Secondly, we examine whether or not it was highly probable that among those who would acquire the Alleged Versions of Winny, a wide range of persons would use the Alleged Versions of Winny for the purpose of infringing copyright, to a level where their use cannot be tolerated as exceptional, and the accused released and provided the Alleged Versions of Winny while perceiving and accepting such high probability. Winny is itself a software program which makes it possible to perform the exchange of a variety of data efficiently while maintaining secrecy of communications, and at the same time, it is a software program which is very convenient to use when one intends to use it in a manner that infringes copyright, as it was done by the principals of this case, because the commission of copyright infringement is difficult to be detected. Then, looking at the objective situation of use at the time of the incident, as pointed out in the judgment in prior instance, there is a wide disparity with respect to the cases of copyright infringement committed with the use of file-sharing software applications, depending on the choice of time or statistical data, so there is no evidence that accurately shows the objective situation of the use of Winny at the time of the incident. However, from the relevant evidence cited in the judgment in prior instance, it is at least presumed that some 40% of the files that were flowing on the Winny network were copyrighted works and they were exchanged among users without authorization from the authors. Looking at how the accused provided the Alleged Versions of Winny, he took measures such as posting a cautionary message to prevent users from exchanging illegal files with the use of this software program, but he basically took the approach of releasing the Alleged Versions of Winny on his website, free of charge and on an ongoing basis, without setting any particular limit to the scope of persons who would be able to download them. In view of these circumstances, we cannot deny that the accused released and provided the Alleged Versions of Winny in the situation where it was highly probable, when viewed objectively, that a wide range of persons would use the Alleged Versions of Winny for the purpose of infringing copyright to a level where their use cannot be tolerated as exceptional.

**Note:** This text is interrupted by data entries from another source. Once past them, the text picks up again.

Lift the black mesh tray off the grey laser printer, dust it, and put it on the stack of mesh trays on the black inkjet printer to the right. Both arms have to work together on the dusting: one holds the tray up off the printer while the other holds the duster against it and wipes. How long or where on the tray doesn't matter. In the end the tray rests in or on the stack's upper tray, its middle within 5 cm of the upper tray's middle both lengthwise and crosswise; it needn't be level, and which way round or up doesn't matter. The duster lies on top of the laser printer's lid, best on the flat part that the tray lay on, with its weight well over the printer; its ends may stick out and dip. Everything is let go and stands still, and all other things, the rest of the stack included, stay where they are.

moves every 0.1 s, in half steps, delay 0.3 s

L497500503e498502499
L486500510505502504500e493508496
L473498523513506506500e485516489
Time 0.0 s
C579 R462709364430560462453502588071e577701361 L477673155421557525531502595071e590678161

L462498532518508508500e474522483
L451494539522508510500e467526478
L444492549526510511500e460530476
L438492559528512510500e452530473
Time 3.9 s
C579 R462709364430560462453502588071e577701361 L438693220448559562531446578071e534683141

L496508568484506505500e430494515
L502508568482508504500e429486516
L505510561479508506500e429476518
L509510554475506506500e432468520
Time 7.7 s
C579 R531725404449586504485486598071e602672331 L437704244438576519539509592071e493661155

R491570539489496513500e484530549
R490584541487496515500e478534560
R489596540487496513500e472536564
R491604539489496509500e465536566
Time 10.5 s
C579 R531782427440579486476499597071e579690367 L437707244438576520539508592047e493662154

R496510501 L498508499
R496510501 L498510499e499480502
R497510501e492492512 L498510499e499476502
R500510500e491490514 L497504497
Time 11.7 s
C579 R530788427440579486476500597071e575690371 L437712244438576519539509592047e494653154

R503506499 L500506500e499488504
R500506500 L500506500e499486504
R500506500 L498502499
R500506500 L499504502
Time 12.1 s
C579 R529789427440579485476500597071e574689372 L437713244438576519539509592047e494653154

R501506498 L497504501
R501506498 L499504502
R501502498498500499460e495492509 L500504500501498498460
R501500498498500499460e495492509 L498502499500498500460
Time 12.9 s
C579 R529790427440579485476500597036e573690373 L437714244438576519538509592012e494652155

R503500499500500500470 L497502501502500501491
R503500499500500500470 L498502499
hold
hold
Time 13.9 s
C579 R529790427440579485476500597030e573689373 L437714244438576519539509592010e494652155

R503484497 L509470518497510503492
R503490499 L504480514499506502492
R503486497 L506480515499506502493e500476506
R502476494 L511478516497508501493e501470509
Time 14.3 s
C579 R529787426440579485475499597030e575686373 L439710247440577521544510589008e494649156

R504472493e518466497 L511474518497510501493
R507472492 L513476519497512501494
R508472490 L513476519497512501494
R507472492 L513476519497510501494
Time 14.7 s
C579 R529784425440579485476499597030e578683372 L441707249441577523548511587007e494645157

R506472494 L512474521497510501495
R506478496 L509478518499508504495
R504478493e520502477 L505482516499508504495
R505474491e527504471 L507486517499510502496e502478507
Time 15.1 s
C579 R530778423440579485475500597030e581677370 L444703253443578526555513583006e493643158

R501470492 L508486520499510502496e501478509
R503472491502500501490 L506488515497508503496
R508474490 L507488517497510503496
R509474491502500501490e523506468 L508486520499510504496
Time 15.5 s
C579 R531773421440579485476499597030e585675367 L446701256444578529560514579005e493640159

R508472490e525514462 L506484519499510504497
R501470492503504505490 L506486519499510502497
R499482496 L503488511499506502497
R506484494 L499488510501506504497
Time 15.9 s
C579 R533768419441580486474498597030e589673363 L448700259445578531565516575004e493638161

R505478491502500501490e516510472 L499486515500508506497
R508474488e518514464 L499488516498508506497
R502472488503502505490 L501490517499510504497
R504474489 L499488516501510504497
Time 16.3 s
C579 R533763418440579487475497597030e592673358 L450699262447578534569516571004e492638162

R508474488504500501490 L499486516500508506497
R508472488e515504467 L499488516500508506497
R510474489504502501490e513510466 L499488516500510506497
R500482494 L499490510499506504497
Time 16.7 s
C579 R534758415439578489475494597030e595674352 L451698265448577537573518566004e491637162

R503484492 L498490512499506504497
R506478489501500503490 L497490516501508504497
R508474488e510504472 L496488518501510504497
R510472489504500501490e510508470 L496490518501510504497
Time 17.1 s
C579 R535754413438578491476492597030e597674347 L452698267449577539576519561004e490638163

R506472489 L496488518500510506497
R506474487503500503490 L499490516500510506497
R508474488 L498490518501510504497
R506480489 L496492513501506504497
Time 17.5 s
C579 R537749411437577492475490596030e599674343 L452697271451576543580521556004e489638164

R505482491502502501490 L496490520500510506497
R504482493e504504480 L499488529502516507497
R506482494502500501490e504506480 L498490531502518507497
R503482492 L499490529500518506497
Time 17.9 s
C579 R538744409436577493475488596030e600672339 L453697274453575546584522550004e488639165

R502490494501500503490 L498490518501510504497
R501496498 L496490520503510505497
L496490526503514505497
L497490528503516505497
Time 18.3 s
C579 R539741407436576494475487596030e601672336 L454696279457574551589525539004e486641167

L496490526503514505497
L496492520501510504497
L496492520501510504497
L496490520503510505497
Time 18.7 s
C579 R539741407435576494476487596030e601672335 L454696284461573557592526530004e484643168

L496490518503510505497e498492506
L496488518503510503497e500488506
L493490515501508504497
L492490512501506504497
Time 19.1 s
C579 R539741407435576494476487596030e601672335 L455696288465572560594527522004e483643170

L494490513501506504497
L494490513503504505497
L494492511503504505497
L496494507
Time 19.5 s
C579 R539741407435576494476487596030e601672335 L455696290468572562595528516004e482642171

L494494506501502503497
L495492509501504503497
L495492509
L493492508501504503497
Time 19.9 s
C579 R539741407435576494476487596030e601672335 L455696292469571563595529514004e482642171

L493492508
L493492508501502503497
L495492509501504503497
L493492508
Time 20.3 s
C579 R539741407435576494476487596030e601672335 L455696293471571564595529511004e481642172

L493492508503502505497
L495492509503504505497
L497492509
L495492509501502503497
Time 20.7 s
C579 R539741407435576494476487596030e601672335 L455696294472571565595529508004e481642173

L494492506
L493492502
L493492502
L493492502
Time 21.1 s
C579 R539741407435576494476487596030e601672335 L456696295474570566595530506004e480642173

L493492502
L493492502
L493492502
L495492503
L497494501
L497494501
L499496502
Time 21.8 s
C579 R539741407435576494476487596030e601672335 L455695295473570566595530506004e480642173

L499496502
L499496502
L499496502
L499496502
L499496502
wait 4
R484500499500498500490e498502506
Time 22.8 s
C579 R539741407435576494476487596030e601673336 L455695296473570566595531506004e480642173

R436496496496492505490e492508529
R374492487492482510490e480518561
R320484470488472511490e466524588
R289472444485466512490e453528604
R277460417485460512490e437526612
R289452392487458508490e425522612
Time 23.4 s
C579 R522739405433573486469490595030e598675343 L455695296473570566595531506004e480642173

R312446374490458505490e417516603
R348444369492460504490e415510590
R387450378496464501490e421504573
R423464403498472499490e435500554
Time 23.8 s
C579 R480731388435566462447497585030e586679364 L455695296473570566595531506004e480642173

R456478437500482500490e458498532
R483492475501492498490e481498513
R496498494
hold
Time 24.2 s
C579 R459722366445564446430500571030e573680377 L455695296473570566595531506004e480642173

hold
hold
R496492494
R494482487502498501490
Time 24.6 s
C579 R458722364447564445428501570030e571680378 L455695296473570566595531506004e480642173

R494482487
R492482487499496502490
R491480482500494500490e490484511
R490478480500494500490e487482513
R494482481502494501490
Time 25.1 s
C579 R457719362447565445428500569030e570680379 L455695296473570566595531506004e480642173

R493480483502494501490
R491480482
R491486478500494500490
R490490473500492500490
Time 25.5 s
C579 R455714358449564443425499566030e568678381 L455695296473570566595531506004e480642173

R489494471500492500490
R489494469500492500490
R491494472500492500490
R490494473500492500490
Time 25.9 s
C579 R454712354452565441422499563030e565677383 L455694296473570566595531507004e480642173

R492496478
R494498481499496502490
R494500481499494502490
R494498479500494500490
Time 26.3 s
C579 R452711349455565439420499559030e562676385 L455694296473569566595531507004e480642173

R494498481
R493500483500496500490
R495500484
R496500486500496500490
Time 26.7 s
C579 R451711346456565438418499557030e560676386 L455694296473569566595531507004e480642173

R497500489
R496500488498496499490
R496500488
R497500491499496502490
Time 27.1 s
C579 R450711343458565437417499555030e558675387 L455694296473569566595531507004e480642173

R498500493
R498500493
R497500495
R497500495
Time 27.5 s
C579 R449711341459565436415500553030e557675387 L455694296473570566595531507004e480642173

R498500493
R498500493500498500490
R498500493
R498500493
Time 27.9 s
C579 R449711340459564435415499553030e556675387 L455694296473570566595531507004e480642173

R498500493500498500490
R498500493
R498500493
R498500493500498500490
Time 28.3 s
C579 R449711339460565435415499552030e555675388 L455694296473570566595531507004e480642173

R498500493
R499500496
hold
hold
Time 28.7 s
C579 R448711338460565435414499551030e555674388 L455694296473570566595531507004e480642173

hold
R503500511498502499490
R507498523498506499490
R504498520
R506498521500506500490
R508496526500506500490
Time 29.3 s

On the other hand, looking at the subjective view of the accused on this point, we can find that when the accused released and provided the Alleged Versions of Winny, he perceived that some of the users would use the Alleged Versions of Winny for the purpose of infringing copyright or an increasing number of people had come to use them for such purpose, but there is not sufficient evidence to go so far as to find that the accused perceived and accepted that the number of people who would use Winny for the purpose of infringing copyright had increased to a level where their use cannot be tolerated as exceptional, and that it would be highly probable that if he released and provided the Alleged Versions of Winny, a wide range of persons would use them for the purpose of infringing copyright, to a level where their use cannot be tolerated as exceptional.
In this respect, we can find the following facts: (i) On the thread where the accused announced the development of Winny (hereinafter referred to as the "development thread"), a number of comments were posted by people who were expected with high probability to attempt to use Winny for the purpose of infringing copyright, and the accused made the announcement of the development of Winny and posted comments regarding the development process, while perceiving that his announcement and comments would reach such people. (ii) At the time of the incident, many stories were circulating via the Internet and magazines, etc. to the effect that Winny kept users safe from the risk of being detected and arrested for criminal charges, and the accused himself read these magazines. (iii) The accused himself downloaded a large amount of files flowing on the Winny network which are presumed to be copyrighted works. In view of these facts, it is evident that at the time of the incident, the accused perceived that if he released and provided the Alleged Versions of Winny, some of those who acquired the Alleged Versions of Winny would use them for the purpose of infringing copyright, and it is also found that the accused perceived that the number of such people was increasing.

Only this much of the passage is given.